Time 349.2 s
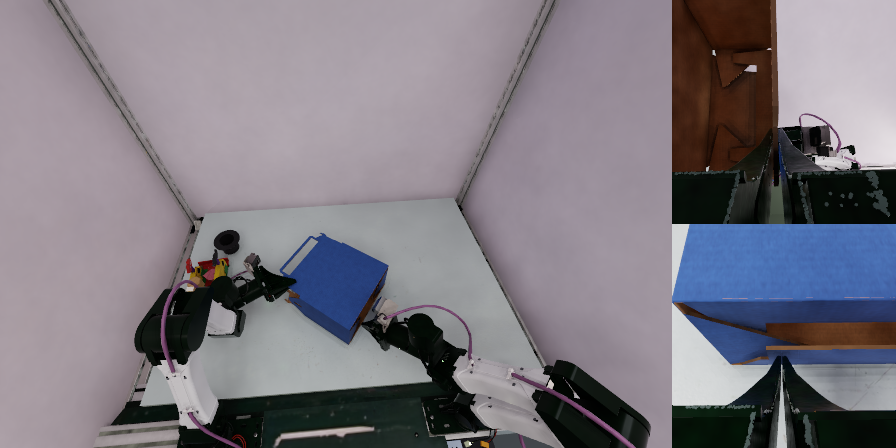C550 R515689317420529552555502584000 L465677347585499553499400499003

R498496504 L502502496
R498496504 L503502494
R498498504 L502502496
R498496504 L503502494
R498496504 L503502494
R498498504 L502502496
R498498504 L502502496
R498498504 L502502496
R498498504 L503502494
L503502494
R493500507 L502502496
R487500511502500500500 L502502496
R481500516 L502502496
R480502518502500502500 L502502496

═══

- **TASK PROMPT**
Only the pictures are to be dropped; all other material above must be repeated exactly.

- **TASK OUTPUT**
Time 349.2 s
C550 R515689317420529552555502584000 L465677347585499553499400499003

R498496504 L502502496
R498496504 L503502494
R498498504 L502502496
R498496504 L503502494
R498496504 L503502494
R498498504 L502502496
R498498504 L502502496
R498498504 L502502496
R498498504 L503502494
L503502494
R493500507 L502502496
R487500511502500500500 L502502496
R481500516 L502502496
R480502518502500502500 L502502496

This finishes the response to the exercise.